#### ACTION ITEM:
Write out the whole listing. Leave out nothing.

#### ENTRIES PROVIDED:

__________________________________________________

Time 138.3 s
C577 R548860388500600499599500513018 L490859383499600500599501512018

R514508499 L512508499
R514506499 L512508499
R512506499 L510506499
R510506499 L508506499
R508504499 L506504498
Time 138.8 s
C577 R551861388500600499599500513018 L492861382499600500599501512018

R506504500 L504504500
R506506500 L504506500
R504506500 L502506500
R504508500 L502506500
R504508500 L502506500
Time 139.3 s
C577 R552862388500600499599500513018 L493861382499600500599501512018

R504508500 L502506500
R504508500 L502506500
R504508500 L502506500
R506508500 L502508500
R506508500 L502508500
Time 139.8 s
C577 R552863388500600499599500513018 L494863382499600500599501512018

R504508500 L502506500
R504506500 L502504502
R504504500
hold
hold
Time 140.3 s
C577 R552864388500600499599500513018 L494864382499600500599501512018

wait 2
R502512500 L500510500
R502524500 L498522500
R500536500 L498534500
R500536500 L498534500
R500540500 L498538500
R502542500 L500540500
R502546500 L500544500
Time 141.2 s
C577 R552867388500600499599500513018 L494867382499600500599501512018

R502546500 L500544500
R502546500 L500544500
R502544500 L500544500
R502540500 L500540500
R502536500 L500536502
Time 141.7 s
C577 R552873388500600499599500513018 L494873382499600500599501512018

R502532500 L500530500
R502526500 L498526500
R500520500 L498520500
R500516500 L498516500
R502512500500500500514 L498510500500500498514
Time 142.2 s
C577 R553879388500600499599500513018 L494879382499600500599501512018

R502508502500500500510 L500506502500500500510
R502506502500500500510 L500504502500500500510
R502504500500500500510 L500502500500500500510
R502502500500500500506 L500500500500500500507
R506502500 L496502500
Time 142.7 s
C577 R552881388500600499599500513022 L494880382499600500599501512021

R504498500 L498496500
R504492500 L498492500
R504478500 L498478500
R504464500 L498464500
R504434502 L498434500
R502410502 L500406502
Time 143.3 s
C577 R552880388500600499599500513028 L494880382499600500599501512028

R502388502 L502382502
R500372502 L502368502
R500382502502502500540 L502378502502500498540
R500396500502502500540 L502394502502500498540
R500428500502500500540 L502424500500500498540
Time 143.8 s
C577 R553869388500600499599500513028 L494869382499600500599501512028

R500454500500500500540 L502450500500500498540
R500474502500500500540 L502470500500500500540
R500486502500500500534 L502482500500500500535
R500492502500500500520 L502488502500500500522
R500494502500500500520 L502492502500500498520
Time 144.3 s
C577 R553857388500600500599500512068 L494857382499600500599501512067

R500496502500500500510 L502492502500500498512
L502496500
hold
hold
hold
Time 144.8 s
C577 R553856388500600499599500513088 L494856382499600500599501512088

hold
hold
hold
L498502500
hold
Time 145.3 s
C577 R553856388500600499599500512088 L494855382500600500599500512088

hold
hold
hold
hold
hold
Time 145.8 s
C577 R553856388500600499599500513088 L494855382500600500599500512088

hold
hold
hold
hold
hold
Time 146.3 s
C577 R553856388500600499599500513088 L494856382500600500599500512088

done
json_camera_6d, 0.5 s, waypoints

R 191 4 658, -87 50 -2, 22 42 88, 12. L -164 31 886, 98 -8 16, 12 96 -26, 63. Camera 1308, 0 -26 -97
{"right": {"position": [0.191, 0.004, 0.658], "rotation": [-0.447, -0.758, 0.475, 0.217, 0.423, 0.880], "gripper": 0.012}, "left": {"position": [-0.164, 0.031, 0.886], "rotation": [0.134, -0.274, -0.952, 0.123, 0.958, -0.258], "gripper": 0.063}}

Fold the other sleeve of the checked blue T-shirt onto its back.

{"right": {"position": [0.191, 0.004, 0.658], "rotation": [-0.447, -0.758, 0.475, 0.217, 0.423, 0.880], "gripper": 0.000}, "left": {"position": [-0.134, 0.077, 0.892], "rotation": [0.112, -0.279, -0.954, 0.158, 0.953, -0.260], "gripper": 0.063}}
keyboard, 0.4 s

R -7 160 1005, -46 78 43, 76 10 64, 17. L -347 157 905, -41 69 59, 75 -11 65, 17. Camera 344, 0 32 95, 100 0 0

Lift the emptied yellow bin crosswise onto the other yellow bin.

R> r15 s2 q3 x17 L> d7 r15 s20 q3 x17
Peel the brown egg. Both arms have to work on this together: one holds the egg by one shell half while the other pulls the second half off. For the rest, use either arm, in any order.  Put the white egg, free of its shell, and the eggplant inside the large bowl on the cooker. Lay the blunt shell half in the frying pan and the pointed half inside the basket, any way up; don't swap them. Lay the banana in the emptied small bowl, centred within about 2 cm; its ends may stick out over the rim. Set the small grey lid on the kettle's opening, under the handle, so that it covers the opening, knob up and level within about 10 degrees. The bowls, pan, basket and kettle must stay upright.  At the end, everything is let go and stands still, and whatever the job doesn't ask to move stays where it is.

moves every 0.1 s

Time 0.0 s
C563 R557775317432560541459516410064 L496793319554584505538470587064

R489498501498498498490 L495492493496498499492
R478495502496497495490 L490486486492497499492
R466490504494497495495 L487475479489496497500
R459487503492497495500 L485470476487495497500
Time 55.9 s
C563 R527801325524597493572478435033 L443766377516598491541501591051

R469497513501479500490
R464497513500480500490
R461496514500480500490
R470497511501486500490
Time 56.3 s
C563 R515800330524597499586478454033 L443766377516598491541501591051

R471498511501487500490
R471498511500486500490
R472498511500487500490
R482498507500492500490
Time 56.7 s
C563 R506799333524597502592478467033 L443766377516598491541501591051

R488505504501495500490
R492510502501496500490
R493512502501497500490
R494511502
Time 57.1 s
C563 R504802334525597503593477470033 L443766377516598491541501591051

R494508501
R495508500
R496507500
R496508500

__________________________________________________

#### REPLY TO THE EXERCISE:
Time 138.3 s
C577 R548860388500600499599500513018 L490859383499600500599501512018

R514508499 L512508499
R514506499 L512508499
R512506499 L510506499
R510506499 L508506499
R508504499 L506504498
Time 138.8 s
C577 R551861388500600499599500513018 L492861382499600500599501512018

R506504500 L504504500
R506506500 L504506500
R504506500 L502506500
R504508500 L502506500
R504508500 L502506500
Time 139.3 s
C577 R552862388500600499599500513018 L493861382499600500599501512018

R504508500 L502506500
R504508500 L502506500
R504508500 L502506500
R506508500 L502508500
R506508500 L502508500
Time 139.8 s
C577 R552863388500600499599500513018 L494863382499600500599501512018

R504508500 L502506500
R504506500 L502504502
R504504500
hold
hold
Time 140.3 s
C577 R552864388500600499599500513018 L494864382499600500599501512018

wait 2
R502512500 L500510500
R502524500 L498522500
R500536500 L498534500
R500536500 L498534500
R500540500 L498538500
R502542500 L500540500
R502546500 L500544500
Time 141.2 s
C577 R552867388500600499599500513018 L494867382499600500599501512018

R502546500 L500544500
R502546500 L500544500
R502544500 L500544500
R502540500 L500540500
R502536500 L500536502
Time 141.7 s
C577 R552873388500600499599500513018 L494873382499600500599501512018

R502532500 L500530500
R502526500 L498526500
R500520500 L498520500
R500516500 L498516500
R502512500500500500514 L498510500500500498514
Time 142.2 s
C577 R553879388500600499599500513018 L494879382499600500599501512018

R502508502500500500510 L500506502500500500510
R502506502500500500510 L500504502500500500510
R502504500500500500510 L500502500500500500510
R502502500500500500506 L500500500500500500507
R506502500 L496502500
Time 142.7 s
C577 R552881388500600499599500513022 L494880382499600500599501512021

R504498500 L498496500
R504492500 L498492500
R504478500 L498478500
R504464500 L498464500
R504434502 L498434500
R502410502 L500406502
Time 143.3 s
C577 R552880388500600499599500513028 L494880382499600500599501512028

R502388502 L502382502
R500372502 L502368502
R500382502502502500540 L502378502502500498540
R500396500502502500540 L502394502502500498540
R500428500502500500540 L502424500500500498540
Time 143.8 s
C577 R553869388500600499599500513028 L494869382499600500599501512028

R500454500500500500540 L502450500500500498540
R500474502500500500540 L502470500500500500540
R500486502500500500534 L502482500500500500535
R500492502500500500520 L502488502500500500522
R500494502500500500520 L502492502500500498520
Time 144.3 s
C577 R553857388500600500599500512068 L494857382499600500599501512067

R500496502500500500510 L502492502500500498512
L502496500
hold
hold
hold
Time 144.8 s
C577 R553856388500600499599500513088 L494856382499600500599501512088

hold
hold
hold
L498502500
hold
Time 145.3 s
C577 R553856388500600499599500512088 L494855382500600500599500512088

hold
hold
hold
hold
hold
Time 145.8 s
C577 R553856388500600499599500513088 L494855382500600500599500512088

hold
hold
hold
hold
hold
Time 146.3 s
C577 R553856388500600499599500513088 L494856382500600500599500512088

done
json_camera_6d, 0.5 s, waypoints

R 191 4 658, -87 50 -2, 22 42 88, 12. L -164 31 886, 98 -8 16, 12 96 -26, 63. Camera 1308, 0 -26 -97
{"right": {"position": [0.191, 0.004, 0.658], "rotation": [-0.447, -0.758, 0.475, 0.217, 0.423, 0.880], "gripper": 0.012}, "left": {"position": [-0.164, 0.031, 0.886], "rotation": [0.134, -0.274, -0.952, 0.123, 0.958, -0.258], "gripper": 0.063}}

Fold the other sleeve of the checked blue T-shirt onto its back.

{"right": {"position": [0.191, 0.004, 0.658], "rotation": [-0.447, -0.758, 0.475, 0.217, 0.423, 0.880], "gripper": 0.000}, "left": {"position": [-0.134, 0.077, 0.892], "rotation": [0.112, -0.279, -0.954, 0.158, 0.953, -0.260], "gripper": 0.063}}
keyboard, 0.4 s

R -7 160 1005, -46 78 43, 76 10 64, 17. L -347 157 905, -41 69 59, 75 -11 65, 17. Camera 344, 0 32 95, 100 0 0

Lift the emptied yellow bin crosswise onto the other yellow bin.

R> r15 s2 q3 x17 L> d7 r15 s20 q3 x17
Peel the brown egg. Both arms have to work on this together: one holds the egg by one shell half while the other pulls the second half off. For the rest, use either arm, in any order.  Put the white egg, free of its shell, and the eggplant inside the large bowl on the cooker. Lay the blunt shell half in the frying pan and the pointed half inside the basket, any way up; don't swap them. Lay the banana in the emptied small bowl, centred within about 2 cm; its ends may stick out over the rim. Set the small grey lid on the kettle's opening, under the handle, so that it covers the opening, knob up and level within about 10 degrees. The bowls, pan, basket and kettle must stay upright.  At the end, everything is let go and stands still, and whatever the job doesn't ask to move stays where it is.

moves every 0.1 s

Time 0.0 s
C563 R557775317432560541459516410064 L496793319554584505538470587064

R489498501498498498490 L495492493496498499492
R478495502496497495490 L490486486492497499492
R466490504494497495495 L487475479489496497500
R459487503492497495500 L485470476487495497500
Time 55.9 s
C563 R527801325524597493572478435033 L443766377516598491541501591051

R469497513501479500490
R464497513500480500490
R461496514500480500490
R470497511501486500490
Time 56.3 s
C563 R515800330524597499586478454033 L443766377516598491541501591051

R471498511501487500490
R471498511500486500490
R472498511500487500490
R482498507500492500490
Time 56.7 s
C563 R506799333524597502592478467033 L443766377516598491541501591051

R488505504501495500490
R492510502501496500490
R493512502501497500490
R494511502
Time 57.1 s
C563 R504802334525597503593477470033 L443766377516598491541501591051

R494508501
R495508500
R496507500
R496508500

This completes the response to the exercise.